After succeeding Kennedy as the vice president, President Johnson made more aggressive moves than his predecessor. As he came from Texas — a state much bigger than Massachusetts where Kennedy came from — Johnson had an even stronger political base than Kennedy. After signing the landmark Civil Rights Act of 1964, the Jim Crow Laws were scrapped once and for all. Johnson also signed the Voting Rights Act into law to guarantee African American participation in elections — also exactly 100 years after the end of the Civil War.
 
Johnson’s power succession also helped the United States get mired in the swamp of the Vietnam War after he decided to send combat troops there, a decision Kennedy withheld. Afterwards, Johnson said that if the United States had not intervened in Vietnam aggressively, it could have led to another round of McCarthyism in America.
 
The identity of Kennedy’s assassin is still a mystery. But if he was a commie, he could not have achieved his goal because Kennedy’s successor decided to engage in the Vietnam War more aggressively than before. Or if the assassin was a member of the conservative camp, he certainly failed to attain his political goal because Johnson is remembered as the president who legally ended racial discrimination in America.
 
You can find a similar case in Korea. In the Oct. 26 assassination of President Park Chung Hee, the identity of the assassin and the offshoot of the killing are clear, as it certainly ended the draconian October Restoration. Nevertheless, disputes over the motive of the assassin — and the results of the assassination — continue.
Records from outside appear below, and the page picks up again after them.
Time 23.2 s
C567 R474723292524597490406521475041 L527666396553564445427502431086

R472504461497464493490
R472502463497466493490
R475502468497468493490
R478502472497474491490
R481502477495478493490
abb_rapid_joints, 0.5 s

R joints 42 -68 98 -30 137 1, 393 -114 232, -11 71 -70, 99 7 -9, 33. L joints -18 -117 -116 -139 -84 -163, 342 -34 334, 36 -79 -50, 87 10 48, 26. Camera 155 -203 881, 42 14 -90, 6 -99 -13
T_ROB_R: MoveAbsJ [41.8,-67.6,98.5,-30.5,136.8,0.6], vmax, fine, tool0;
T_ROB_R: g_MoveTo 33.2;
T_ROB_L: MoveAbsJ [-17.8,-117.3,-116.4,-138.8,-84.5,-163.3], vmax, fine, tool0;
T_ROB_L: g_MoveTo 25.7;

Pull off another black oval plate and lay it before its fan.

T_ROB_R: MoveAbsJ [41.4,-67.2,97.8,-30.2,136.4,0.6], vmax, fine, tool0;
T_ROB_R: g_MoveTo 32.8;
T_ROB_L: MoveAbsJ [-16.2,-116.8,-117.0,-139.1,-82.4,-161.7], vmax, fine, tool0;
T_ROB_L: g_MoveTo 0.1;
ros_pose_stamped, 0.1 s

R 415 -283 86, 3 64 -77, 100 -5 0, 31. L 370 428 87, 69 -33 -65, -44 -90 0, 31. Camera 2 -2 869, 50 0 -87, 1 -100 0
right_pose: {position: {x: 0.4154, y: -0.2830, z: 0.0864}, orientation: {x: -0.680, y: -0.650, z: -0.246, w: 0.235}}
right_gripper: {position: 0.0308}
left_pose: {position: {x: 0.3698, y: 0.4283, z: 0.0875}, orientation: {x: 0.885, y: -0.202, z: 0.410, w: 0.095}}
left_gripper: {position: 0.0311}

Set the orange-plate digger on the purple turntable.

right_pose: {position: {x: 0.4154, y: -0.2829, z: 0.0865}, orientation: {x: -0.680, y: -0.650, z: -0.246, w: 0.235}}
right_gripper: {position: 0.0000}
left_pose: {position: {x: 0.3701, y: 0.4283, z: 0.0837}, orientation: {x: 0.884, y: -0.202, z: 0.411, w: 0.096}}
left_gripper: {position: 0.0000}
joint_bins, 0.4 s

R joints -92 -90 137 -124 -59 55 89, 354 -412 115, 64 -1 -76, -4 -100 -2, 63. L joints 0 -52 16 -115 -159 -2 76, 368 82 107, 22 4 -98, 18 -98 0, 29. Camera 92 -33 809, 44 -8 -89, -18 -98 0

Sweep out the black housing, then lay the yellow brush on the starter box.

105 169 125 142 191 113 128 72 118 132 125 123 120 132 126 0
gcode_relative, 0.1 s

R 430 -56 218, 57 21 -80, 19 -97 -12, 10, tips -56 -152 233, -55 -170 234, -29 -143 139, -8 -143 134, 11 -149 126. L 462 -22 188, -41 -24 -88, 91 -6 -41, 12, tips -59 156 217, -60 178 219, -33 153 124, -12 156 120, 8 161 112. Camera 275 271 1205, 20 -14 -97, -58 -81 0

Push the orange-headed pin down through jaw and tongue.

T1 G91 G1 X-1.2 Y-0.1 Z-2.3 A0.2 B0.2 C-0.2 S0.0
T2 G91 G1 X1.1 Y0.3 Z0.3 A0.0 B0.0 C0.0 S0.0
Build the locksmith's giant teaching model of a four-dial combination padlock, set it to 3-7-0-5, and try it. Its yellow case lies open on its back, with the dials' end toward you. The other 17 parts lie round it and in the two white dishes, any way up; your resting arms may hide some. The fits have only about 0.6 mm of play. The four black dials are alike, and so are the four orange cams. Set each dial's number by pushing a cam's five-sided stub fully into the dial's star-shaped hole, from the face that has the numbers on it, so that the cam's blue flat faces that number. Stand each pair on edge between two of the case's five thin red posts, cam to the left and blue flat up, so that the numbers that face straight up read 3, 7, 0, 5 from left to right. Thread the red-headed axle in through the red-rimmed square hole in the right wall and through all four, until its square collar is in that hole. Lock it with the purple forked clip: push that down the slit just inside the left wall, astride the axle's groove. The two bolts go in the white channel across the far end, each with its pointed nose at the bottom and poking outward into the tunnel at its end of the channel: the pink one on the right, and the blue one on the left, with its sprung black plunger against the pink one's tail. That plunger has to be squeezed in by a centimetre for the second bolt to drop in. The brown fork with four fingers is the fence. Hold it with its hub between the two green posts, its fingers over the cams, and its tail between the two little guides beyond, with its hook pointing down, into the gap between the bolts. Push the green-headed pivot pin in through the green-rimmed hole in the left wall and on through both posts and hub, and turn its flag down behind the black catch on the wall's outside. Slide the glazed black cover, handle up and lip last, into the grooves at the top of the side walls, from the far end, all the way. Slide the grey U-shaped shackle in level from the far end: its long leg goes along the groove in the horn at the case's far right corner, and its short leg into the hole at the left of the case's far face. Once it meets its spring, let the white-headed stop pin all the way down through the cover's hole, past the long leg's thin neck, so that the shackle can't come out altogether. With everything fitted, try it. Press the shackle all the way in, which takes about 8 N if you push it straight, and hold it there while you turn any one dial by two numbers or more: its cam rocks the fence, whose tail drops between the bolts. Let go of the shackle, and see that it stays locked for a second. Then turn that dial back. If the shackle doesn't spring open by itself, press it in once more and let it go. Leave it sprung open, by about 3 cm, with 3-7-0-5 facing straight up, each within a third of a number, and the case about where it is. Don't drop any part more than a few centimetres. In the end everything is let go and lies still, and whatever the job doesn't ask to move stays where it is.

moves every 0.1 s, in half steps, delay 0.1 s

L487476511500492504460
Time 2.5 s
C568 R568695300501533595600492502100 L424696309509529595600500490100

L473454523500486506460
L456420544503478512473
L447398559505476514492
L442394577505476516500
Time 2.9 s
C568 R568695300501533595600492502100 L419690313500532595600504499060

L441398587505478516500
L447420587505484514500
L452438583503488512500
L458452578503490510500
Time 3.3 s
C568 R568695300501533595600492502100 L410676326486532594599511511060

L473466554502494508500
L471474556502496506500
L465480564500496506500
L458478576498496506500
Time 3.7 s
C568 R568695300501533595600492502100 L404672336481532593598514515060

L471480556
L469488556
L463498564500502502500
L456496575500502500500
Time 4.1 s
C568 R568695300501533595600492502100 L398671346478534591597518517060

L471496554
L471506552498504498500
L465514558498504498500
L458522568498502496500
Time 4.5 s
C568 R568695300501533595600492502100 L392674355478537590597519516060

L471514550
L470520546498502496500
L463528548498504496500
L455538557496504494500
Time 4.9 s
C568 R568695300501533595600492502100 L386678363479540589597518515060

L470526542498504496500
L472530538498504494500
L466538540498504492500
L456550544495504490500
There are two theories to explain the reason for the assassination. One is related to the assassin’s need to take power from President Park. If so, he certainly succeeded in killing the president, but failed to take power. The other concerns the necessity for the assassin to stop the dictatorship and democratize the country. He certainly ended dictatorship, but couldn’t help achieve democratization.
 
History shows turning points mostly from revolutions or wars — like the 1388 Wihwado Retreat in which General Yi Song-gye of the Goryeo Dynasty (918-1392) decided to turn his army back to the capital city to stage a coup in defiance of the last Goryeo king’s order to march northward to invade the Liaodong Peninsula or the 1961 military coup by two-star general Park Chung Hee three centuries later. Another inflection point is an assassination of the leader to turn the tide of history.

It could be difficult to apply a universal rule to all assassinations. But clearly, the currents of history didn’t change to meet the original design of the assassins, given the developments in America and Korea.
 
Even though assassinations brought about some changes, adverse effects could have been bigger than otherwise. Another point to ponder over is the contrary effect of the assassinations of several members of the pro-Chinese conservative faction in the twilight of the Joseon Dynasty (1392-1910) on its future. The episode could send a rude awakening to future assassins over the futility of their attempts to turn the tide of history through assassinations.
Translation by the Korea JoongAng Daily staff.